- Theatrical release poster
- Directed by: Dada Mirasi
- Screenplay by: Dada Mirasi
- Produced by: Panchu Arunachalam P. V. Krishnan
- Starring: Sivaji Ganesan Savitri Ganesan
- Cinematography: Jagirdhar
- Edited by: R. Devarajan
- Music by: K. V. Mahadevan
- Production company: National Movies
- Release date: 14 September 1963;
- Running time: 142 minutes
- Country: India
- Language: Tamil

= Ratha Thilagam =

Ratha Thilagam is a 1963 Indian Tamil-language war romance film directed by Dada Mirasi. The film stars Sivaji and Savitri Ganesan (no relation). Based on the Sino-Indian border dispute of 1962, it was released on 14 September 1963. The film was not commercially successful.

== Plot ==

Kumar is a graduate who decides to enlist in the Indian Army, following news of the Chinese invasion in the country during the Sino-Indian War, only to find out that his love interest Kamala was working against the Indian Army.

== Production ==
Ratha Thilagam is based on the Sino-Indian border dispute of 1962. It was directed by Dada Mirasi who also wrote the screenplay. It was produced under National Movies by Panchu Arunachalam and P. V. Krishnan while Kannadasan, along with, P.C. Ganesan and Thyagan wrote the dialogue; Kannadasan also presented the film. Cinematography was handled by Jagirdhar and editing by R. Devarajan.

== Themes ==
Critic Baradwaj Rangan noted Ratha Thilagams similarities to the Bengali film Saptapadi (1961) in that both films had "the backdrop of war, the star-crossed lovers, and, of course, the staging of Othello, which, in both films, appears to have been dubbed by the same voices (Jennifer Kapoor, Utpal Dutt)." Writing for The Times of India, Ganesh Krishnamoorthy felt that, as the film was set in the backdrop of the Sino-Indian War, "this scene, used as a play enacted by the characters, provides a structural unity to the main plot."

== Soundtrack ==
The music was composed by K. V. Mahadevan, with lyrics by Kannadasan. The songs "Oru Koppaiyila" and "Pasumai Niraintha" were well received.

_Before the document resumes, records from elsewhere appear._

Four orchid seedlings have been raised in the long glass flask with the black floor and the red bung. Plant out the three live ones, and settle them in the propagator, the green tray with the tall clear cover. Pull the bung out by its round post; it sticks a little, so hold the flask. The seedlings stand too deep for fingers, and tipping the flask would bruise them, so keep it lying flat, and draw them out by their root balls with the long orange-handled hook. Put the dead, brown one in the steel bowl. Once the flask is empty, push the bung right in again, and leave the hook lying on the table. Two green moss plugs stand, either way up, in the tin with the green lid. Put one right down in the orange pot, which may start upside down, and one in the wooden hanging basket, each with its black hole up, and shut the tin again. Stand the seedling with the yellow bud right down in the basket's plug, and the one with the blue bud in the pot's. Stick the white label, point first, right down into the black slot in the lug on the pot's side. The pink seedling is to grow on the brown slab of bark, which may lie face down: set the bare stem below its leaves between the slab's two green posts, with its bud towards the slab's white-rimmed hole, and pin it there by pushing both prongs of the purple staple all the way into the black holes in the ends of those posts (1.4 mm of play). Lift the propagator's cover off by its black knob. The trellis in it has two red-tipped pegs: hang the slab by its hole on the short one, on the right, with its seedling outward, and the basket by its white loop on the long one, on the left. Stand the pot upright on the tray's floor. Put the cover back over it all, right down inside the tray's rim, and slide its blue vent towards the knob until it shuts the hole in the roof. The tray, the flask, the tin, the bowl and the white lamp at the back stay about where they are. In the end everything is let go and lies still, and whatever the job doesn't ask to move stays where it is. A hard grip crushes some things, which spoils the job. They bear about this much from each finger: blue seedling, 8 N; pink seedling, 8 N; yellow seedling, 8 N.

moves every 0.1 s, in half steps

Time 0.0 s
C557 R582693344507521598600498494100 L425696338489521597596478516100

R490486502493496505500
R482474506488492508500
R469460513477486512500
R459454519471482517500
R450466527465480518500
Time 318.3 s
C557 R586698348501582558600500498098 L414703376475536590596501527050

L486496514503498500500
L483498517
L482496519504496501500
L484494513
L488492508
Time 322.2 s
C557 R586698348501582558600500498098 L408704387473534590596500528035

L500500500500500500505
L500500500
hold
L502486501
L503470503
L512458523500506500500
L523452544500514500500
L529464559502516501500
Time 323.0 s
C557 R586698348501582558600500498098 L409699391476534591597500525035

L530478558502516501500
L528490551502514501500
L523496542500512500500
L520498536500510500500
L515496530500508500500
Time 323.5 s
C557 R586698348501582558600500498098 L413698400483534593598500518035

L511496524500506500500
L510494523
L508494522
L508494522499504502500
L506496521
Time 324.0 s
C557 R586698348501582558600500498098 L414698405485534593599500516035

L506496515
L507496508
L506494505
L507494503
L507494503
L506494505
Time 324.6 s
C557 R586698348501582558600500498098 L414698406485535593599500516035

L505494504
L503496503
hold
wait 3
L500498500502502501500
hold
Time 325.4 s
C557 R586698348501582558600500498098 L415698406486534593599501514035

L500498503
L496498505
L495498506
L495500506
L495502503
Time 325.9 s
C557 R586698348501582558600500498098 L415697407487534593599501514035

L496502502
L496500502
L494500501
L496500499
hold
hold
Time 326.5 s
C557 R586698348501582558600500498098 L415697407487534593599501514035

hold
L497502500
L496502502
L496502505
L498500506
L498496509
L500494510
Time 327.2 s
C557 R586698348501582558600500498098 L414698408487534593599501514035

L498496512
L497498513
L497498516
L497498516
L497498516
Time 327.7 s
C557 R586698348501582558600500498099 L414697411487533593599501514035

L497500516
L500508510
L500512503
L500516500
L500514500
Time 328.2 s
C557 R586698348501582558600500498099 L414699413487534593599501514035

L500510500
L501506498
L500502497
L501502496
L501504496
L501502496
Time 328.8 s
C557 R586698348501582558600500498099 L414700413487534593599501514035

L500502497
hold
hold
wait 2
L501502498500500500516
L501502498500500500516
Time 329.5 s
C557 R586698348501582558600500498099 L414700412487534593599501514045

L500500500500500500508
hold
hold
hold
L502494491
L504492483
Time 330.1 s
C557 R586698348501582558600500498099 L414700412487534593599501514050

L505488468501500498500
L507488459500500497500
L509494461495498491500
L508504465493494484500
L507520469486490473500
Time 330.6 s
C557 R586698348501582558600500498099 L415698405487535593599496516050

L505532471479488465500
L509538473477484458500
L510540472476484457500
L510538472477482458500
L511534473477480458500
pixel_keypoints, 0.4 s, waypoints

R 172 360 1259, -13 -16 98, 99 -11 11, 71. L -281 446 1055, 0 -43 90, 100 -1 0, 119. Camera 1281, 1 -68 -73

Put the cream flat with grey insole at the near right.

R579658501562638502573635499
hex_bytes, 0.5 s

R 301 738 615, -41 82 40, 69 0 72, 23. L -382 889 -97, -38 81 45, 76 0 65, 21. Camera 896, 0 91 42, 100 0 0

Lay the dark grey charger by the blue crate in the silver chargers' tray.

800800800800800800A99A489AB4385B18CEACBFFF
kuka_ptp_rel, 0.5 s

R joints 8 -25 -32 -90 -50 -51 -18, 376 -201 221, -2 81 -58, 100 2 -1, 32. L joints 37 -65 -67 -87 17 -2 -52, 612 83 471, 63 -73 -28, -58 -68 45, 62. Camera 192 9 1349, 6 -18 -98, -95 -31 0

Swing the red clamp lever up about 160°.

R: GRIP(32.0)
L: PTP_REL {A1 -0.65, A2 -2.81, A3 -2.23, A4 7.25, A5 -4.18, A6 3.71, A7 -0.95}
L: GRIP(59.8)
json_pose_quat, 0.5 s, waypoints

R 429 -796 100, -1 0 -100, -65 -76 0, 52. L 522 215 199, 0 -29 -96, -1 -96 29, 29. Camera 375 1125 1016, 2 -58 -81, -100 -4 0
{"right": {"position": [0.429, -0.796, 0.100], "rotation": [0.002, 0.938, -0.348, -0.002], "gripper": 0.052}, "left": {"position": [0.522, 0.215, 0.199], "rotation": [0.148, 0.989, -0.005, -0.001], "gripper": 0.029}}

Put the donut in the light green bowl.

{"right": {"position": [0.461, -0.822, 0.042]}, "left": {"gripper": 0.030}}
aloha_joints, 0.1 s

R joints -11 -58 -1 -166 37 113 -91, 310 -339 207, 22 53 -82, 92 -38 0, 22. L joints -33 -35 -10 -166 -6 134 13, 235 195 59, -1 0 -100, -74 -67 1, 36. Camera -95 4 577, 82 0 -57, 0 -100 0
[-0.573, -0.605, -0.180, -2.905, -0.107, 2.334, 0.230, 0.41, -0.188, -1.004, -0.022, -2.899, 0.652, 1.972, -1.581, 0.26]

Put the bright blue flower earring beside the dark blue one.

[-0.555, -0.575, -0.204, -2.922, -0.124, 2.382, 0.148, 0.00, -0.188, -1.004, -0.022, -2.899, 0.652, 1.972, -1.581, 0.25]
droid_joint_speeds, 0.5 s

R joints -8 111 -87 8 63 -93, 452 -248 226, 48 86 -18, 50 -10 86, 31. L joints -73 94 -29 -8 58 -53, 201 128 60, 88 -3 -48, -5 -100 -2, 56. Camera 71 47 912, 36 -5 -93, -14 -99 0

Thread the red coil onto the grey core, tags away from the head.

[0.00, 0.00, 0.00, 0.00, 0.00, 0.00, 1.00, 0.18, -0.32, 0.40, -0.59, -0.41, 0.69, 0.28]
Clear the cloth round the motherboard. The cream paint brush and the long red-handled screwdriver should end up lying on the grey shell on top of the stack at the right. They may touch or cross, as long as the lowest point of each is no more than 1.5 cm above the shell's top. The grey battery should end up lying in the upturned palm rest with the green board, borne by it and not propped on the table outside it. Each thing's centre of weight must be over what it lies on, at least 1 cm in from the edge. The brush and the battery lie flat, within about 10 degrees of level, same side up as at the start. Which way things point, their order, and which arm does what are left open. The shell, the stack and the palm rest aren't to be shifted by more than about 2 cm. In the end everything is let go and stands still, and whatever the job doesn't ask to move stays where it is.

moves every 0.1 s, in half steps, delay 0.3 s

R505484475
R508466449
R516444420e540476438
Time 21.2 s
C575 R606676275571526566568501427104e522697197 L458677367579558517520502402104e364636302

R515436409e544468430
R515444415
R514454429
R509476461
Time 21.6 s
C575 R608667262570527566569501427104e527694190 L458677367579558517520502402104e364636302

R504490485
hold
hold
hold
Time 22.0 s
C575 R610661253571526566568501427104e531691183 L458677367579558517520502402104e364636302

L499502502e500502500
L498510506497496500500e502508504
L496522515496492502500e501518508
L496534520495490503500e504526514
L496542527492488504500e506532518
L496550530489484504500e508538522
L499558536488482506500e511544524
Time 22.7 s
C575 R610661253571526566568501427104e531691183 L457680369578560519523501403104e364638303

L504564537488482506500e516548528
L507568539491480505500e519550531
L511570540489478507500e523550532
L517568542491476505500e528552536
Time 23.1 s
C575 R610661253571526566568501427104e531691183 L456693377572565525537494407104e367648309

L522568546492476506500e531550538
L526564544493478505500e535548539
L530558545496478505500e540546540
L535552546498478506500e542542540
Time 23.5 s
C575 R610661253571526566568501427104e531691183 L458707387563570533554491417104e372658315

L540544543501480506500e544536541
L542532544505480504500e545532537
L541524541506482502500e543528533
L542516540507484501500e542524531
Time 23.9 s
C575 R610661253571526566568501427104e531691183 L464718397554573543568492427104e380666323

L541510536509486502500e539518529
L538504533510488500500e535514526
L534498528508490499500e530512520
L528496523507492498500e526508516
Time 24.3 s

| Song | Singers | Length |
|---|---|---|
| "Buddhan Vanthan" | T. M. Soundararajan | 02:55 |
| "Happy Birthday" | Suzi Miller | 03:22 |
| "Oru Koppaiyile" | T. M. Soundararajan | 02:33 |
| "Pani Padarntha" | T. M. Soundararajan | 06:06 |
| "Pasumai Niraintha" | T. M. Soundararajan, P. Susheela | 03:49 |
| "Pogathe Pogathe" | Manorama | 01:56 |
| "Thazhampoove" | T. M. Soundararajan, L. R. Eswari | 05:53 |
| "Vaadai Kaatramma" | L. R. Eswari | 03:27 |

== Release and reception ==
Ratha Thilagam was released on 14 September 1963. Kanthan of Kalki praised the film for the comedy subplot and the Othello play. T. M. Ramachandran, writing for Sport and Pastime, commended Ganesan and Savitri's performances, calling their roles in the Othello play the film's pièce de résistance. The film was not commercially successful.